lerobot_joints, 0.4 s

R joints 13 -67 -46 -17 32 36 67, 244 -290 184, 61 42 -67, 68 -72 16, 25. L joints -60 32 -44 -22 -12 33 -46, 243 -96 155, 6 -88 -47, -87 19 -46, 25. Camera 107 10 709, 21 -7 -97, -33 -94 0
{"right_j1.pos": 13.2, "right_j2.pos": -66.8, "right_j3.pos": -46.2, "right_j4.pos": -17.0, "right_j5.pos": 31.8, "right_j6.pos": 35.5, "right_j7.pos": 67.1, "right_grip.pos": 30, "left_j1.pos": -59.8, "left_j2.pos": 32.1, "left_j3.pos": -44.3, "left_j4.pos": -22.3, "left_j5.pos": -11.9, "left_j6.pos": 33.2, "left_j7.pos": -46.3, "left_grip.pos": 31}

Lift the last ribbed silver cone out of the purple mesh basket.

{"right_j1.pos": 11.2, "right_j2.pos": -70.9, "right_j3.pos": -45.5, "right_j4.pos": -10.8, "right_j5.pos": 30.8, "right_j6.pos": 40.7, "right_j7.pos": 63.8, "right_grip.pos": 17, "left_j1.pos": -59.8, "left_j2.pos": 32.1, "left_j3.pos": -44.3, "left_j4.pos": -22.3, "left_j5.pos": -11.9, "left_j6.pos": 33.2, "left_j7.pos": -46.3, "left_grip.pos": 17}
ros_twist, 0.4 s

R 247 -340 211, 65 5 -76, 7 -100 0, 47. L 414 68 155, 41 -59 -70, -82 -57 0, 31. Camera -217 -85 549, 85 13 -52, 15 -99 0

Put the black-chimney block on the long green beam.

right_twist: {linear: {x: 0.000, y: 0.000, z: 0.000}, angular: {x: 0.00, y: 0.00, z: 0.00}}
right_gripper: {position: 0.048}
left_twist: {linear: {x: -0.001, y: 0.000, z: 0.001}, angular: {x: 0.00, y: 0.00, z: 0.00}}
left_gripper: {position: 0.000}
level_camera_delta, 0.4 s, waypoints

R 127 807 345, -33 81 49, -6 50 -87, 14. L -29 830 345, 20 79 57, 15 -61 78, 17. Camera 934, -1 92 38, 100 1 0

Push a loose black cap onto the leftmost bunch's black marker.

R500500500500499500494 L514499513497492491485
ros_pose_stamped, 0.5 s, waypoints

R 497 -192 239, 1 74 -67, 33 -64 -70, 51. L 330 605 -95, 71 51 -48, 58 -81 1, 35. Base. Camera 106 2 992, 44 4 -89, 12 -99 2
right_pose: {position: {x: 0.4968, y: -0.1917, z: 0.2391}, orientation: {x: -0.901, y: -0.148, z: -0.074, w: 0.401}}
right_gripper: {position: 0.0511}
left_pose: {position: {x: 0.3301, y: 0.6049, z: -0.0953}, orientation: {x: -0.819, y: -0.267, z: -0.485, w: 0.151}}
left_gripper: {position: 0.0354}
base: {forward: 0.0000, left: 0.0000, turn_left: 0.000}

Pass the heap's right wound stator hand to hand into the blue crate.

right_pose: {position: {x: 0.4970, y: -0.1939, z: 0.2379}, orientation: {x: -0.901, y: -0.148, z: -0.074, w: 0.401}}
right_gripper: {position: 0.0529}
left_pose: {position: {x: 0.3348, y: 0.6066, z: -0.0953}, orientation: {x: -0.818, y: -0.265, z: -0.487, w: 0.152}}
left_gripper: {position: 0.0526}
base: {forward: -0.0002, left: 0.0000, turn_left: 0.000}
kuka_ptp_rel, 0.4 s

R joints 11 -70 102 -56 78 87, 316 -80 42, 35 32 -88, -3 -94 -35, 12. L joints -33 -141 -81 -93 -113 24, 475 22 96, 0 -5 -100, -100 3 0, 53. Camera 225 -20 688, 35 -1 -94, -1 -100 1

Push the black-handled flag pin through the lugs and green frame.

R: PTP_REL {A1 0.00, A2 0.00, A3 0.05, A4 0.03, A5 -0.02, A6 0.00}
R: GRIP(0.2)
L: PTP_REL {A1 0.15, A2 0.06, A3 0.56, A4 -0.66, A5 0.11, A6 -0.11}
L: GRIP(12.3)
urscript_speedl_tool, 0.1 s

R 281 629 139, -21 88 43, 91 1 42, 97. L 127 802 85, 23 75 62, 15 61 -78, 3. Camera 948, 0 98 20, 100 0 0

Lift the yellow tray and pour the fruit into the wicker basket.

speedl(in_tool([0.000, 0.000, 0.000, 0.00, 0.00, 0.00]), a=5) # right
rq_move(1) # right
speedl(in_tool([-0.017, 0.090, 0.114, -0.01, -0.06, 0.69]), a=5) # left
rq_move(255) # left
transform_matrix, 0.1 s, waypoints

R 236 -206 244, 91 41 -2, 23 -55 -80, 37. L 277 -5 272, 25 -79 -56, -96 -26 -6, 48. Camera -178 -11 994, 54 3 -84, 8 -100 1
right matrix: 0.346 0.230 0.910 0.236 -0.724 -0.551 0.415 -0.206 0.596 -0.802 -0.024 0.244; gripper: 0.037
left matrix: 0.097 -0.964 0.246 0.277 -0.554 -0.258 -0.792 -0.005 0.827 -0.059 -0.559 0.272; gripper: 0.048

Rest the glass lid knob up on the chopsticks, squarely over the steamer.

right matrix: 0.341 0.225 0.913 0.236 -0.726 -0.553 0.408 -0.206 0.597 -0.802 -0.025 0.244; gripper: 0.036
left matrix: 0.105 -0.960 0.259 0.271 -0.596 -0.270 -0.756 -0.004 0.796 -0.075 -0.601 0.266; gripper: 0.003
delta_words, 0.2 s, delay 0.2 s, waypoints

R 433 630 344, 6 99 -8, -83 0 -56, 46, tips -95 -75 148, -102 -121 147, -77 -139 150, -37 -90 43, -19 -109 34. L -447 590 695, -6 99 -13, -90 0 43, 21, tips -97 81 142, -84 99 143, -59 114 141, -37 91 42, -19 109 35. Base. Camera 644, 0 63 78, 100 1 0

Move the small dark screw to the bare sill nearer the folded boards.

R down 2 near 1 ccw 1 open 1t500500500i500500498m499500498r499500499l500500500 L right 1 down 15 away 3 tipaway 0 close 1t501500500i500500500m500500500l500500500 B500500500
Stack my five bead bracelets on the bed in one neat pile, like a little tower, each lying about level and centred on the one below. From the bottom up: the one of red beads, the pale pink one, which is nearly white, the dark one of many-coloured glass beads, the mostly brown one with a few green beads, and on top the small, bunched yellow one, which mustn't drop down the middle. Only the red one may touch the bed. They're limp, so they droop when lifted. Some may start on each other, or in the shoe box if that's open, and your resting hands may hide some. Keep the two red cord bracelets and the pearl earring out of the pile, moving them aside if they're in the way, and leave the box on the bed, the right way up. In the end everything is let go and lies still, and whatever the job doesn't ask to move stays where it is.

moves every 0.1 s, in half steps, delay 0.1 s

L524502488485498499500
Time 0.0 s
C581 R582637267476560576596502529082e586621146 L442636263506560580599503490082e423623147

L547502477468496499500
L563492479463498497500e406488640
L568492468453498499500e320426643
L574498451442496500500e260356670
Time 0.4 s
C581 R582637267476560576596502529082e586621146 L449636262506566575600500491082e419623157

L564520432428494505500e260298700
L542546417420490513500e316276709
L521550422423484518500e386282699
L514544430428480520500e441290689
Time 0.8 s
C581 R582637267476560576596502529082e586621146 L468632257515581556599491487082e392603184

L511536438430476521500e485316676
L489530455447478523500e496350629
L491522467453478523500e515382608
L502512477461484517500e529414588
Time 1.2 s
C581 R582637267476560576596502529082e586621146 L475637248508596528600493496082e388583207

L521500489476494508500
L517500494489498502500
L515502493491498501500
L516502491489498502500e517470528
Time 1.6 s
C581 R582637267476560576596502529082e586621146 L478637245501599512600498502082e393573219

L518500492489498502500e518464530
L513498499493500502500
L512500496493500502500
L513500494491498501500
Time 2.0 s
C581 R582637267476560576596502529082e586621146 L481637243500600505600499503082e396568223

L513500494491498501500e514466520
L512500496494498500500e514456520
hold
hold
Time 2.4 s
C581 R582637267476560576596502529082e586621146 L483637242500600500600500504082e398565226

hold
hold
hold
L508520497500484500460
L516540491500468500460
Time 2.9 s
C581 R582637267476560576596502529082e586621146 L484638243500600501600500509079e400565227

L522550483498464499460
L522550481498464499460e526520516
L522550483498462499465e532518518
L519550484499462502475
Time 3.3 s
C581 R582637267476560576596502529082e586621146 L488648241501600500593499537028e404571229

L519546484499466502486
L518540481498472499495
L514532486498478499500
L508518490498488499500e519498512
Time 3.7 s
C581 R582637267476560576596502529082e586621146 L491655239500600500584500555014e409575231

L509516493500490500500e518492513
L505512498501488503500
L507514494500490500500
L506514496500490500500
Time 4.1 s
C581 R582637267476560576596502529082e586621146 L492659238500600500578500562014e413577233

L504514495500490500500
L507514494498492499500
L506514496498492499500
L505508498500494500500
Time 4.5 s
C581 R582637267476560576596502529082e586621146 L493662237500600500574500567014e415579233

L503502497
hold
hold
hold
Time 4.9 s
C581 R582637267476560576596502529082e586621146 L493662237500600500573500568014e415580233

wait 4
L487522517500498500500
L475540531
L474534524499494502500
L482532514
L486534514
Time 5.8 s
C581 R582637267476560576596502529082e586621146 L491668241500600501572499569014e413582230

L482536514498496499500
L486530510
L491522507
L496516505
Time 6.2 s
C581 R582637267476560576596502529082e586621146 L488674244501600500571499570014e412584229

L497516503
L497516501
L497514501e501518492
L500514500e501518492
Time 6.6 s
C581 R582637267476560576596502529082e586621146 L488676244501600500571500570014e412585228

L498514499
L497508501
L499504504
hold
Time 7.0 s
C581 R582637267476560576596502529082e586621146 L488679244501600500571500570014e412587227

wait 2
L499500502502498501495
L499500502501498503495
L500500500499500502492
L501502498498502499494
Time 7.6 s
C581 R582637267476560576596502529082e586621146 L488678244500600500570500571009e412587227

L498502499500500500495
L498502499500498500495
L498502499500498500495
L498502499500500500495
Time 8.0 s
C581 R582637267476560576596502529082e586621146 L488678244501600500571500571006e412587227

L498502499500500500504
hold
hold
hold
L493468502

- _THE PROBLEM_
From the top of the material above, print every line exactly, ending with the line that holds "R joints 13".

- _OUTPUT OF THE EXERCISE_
lerobot_joints, 0.4 s

R joints 13 -67 -46 -17 32 36 67, 244 -290 184, 61 42 -67, 68 -72 16, 25. L joints -60 32 -44 -22 -12 33 -46, 243 -96 155, 6 -88 -47, -87 19 -46, 25. Camera 107 10 709, 21 -7 -97, -33 -94 0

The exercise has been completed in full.